В Москве я посмотрел на студии имени Горького многих, а потом стал смотреть пробы такого Миши Богина, и смотрю – одна проба вырезана. Спрашиваю, почему. Говорят, что артистка пробовалась, но повторить пробу не смогла: пробовалась интересно, но потом не сыграла. Я говорю: «Ну-ка, ну-ка». Нашли Ахеджакову. Но я чужой ошибки не повторял, не давал ей попробоваться. Все придумали, выучили слова. Я ее держал на четырех цепях – впустил ее в первый же дубль, и она сыграла замечательно. А второй дубль хуже, третий – еще хуже. Она может играть только пока у нее внутри горит что-то.
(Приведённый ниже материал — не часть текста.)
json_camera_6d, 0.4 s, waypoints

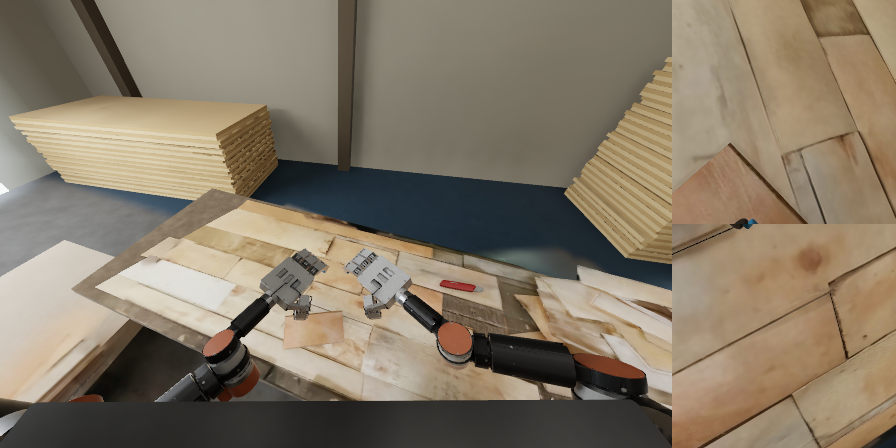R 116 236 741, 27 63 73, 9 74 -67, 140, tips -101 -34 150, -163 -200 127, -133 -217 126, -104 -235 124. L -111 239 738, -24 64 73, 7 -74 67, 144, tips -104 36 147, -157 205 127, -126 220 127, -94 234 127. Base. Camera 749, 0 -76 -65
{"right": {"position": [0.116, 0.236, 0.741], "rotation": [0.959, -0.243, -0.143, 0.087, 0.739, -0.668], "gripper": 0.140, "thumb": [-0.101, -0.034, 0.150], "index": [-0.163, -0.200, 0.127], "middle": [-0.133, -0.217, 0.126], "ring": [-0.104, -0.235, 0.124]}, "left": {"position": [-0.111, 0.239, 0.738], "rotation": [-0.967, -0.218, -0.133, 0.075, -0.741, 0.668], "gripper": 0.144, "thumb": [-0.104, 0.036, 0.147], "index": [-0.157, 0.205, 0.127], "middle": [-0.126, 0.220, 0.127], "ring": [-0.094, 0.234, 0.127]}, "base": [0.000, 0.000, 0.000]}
Дальше началось. Вызывает меня директор: «Ахеджакова, с этим ее носом, – плохой эпизод, надо убрать». Отвечаю: «Она адыгейка! Так и скажите». – «За кого ты меня принимаешь! Я коммунист!» Говорю: «А я вас за коммуниста и принимаю. Так что позвоните своим коммунистам и скажите, что она адыгейка». Потом зовет меня: «Сказал, смягчилось. А нос нельзя подрезать? Нельзя? Ну ладно, разрешаю. Только пусть мальчика ее зовут Ахмедка, а не Вадик. Договорились?» Я говорю: «Нет». – «Почему?» – «Потому что мальчик – жиденок». – «Как? Она адыгейка, а мальчик жиденок?» – «Бывает», – говорю. Он закричал: «Покиньте мой кабинет!»
А как пришла идея пригласить Николая Гринько – еще одного любимца Тарковского?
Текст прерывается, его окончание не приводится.